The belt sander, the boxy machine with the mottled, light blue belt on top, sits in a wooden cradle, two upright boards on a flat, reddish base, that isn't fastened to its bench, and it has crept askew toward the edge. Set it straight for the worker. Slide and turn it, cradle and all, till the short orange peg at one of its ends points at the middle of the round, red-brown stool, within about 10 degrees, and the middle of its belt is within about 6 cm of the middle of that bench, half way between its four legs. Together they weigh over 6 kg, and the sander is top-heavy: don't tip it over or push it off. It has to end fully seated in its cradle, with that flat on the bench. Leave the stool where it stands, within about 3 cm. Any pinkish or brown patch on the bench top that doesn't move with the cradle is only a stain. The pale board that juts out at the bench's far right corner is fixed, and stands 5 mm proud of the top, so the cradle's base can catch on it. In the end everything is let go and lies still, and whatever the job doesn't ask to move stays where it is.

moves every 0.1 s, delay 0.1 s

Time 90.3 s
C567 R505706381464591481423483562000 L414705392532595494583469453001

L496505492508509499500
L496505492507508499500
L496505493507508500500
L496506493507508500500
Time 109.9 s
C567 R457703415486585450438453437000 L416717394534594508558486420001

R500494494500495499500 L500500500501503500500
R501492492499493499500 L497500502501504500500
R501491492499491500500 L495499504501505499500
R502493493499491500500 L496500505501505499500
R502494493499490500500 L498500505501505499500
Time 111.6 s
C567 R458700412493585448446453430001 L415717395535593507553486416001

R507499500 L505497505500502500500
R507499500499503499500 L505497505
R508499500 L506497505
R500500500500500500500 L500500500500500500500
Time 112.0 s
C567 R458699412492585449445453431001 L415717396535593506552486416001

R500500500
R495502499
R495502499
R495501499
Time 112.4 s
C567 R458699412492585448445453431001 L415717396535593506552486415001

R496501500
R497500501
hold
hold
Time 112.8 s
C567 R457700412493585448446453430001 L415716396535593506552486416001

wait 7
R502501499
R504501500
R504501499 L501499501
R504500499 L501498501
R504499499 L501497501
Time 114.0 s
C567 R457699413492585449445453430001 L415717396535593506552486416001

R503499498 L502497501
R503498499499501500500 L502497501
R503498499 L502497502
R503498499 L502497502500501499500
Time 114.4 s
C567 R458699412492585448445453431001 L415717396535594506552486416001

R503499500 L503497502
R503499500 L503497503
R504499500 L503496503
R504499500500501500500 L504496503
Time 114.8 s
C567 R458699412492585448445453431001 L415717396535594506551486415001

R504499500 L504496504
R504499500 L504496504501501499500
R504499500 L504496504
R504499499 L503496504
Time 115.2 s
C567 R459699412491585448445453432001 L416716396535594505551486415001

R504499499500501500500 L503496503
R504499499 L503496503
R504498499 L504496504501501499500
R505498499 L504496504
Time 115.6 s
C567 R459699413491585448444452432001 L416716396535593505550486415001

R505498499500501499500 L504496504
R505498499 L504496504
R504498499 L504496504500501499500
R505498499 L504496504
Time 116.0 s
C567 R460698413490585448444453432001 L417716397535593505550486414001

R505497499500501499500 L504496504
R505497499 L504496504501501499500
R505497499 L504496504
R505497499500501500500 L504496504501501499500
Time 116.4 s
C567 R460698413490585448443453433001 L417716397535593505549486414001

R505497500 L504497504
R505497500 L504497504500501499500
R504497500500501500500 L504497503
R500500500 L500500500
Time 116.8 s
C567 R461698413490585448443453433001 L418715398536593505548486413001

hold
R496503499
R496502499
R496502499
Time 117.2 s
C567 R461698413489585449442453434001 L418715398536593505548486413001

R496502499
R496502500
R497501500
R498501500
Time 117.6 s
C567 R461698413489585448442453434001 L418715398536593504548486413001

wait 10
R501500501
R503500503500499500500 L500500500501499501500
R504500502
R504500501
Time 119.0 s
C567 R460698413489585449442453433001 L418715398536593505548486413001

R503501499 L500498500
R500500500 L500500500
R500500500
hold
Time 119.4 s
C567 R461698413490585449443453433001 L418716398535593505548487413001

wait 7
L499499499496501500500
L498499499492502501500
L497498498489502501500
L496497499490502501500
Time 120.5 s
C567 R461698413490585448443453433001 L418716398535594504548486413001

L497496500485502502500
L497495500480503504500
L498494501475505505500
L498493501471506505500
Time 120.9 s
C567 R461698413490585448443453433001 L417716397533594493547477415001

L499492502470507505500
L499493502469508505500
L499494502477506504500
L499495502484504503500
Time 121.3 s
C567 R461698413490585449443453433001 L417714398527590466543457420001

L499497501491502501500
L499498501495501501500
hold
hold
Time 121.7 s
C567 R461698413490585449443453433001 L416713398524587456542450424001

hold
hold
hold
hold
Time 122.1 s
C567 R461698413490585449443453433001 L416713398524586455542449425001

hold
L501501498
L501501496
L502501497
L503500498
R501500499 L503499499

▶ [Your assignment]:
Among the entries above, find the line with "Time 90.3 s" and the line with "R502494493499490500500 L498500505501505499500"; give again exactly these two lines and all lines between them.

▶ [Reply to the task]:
Time 90.3 s
C567 R505706381464591481423483562000 L414705392532595494583469453001

L496505492508509499500
L496505492507508499500
L496505493507508500500
L496506493507508500500
Time 109.9 s
C567 R457703415486585450438453437000 L416717394534594508558486420001

R500494494500495499500 L500500500501503500500
R501492492499493499500 L497500502501504500500
R501491492499491500500 L495499504501505499500
R502493493499491500500 L496500505501505499500
R502494493499490500500 L498500505501505499500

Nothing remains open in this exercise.